BENEFIT THE BEES!
Planting a bee garden allows you to help the bees by adding a flower-rich habitat in your area. In return, the bees will pollinate your flowers, providing a beautiful harvest of fruits, seeds & vegetables.
Honey bees are far more important to people’s everyday lives than most of us know. Aside from their obvious products of honey & beeswax it’s also said that one in three bites of food we eat exists due to their work as pollinators. The list of their culinary accomplishments include strawberries, coffee, almonds, apples and lemons to name a few.
While these fruits may be the product of their direct pollination work, it’s also through their indirect work of pollinating vegetable flowers to create seed that we can be thankful for food such as carrots, cabbages and onions.
Yet, honey bees around the world are disappearing from their hives at a worrying rate.

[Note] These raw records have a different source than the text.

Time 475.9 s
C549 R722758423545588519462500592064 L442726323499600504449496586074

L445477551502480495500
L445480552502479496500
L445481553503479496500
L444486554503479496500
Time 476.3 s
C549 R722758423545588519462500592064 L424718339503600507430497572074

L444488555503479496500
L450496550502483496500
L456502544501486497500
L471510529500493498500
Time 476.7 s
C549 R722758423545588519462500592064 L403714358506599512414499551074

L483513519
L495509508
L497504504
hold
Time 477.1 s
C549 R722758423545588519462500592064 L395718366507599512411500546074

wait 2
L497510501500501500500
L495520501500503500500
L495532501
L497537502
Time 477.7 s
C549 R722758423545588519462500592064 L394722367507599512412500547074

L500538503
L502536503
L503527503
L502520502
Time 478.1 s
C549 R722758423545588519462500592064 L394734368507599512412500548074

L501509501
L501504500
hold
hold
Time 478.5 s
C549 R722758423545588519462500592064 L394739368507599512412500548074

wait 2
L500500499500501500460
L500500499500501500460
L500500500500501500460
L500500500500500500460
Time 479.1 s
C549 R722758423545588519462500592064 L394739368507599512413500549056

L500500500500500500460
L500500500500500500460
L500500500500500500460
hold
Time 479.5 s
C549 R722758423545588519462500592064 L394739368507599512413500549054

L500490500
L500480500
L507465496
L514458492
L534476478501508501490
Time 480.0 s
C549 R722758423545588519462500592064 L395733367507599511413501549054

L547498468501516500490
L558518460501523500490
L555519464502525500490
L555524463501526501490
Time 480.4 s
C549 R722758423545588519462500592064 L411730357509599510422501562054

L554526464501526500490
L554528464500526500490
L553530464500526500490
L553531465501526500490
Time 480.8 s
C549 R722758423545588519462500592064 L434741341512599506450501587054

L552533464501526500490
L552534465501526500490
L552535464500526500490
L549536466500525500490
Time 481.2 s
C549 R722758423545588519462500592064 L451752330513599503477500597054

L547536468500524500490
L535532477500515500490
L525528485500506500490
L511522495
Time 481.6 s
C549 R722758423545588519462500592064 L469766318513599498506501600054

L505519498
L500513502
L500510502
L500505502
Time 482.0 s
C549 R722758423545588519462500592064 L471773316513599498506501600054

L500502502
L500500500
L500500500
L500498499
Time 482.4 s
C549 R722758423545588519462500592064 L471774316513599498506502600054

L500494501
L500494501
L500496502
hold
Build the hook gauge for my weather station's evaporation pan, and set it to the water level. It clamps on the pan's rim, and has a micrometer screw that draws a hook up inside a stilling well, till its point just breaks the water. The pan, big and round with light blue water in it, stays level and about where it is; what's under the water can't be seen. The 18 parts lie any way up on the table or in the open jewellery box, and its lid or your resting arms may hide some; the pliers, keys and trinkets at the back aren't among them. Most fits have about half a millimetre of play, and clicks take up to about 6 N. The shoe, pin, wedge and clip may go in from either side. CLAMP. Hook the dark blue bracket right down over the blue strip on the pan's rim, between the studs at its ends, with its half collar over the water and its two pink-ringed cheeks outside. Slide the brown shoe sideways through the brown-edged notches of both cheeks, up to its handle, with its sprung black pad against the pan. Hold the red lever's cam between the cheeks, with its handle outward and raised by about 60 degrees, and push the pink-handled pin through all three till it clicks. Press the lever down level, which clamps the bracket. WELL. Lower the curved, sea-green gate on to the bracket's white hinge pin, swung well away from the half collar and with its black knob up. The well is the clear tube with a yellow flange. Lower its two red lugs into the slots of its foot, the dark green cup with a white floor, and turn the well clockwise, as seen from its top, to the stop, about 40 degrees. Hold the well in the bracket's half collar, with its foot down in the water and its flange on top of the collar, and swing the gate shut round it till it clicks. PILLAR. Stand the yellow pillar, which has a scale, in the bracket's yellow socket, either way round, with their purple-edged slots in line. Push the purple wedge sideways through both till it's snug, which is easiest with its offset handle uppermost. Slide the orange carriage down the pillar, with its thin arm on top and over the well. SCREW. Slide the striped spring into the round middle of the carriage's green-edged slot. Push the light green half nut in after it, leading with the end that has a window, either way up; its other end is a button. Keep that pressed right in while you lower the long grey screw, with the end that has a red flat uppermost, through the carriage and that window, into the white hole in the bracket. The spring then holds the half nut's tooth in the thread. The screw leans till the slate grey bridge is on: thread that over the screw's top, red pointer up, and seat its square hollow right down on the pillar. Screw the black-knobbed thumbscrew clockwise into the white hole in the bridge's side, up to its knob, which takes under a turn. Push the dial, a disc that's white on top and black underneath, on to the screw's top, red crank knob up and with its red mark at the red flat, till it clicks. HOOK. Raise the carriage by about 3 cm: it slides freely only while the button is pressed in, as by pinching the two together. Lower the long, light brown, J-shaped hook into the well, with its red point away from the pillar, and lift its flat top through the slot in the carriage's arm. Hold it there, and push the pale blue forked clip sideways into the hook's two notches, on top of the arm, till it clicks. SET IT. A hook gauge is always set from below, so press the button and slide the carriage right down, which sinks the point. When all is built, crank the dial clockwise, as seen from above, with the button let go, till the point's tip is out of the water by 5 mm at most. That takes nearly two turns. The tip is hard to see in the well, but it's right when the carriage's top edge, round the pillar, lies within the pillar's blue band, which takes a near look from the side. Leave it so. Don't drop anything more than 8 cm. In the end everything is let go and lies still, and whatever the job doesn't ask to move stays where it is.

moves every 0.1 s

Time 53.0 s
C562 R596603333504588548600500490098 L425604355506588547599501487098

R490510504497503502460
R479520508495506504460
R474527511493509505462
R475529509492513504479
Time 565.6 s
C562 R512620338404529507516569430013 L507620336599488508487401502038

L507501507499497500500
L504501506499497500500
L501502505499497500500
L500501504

The phenomena blamed for their demise has been called Colony Collapse Disorder but having a name for the it doesn’t mean that we know the exact cause. Fingers have been pointed at various factors including lack of forage, inbreeding, commercial pesticides, climate change, parasites, and disease.
PLANNING YOUR GARDEN.
🐝RETHINK YOUR LAWN 🐝
Replace some of your front lawn grass with flowering plants. This provides food & habitat for honey bees, bumble bees, solitary bees, butterflies & other pollinators.
SELECT SINGLE FLOWER TOPS FOR YOUR BEE GARDEN 🌸🌼🌺
...such as daisies and marigolds, rather than double flower tops such as double impatiens. Double headed flowers look showy but produce much less nectar and make it much more difficult for bees to access pollen.
Keep reading for a variety of plants & flowers to choose from.
SKIP THE HIGHLY HYBRIDIZED PLANTS
...which have been bred not to seed and thus produce very little pollen for bees.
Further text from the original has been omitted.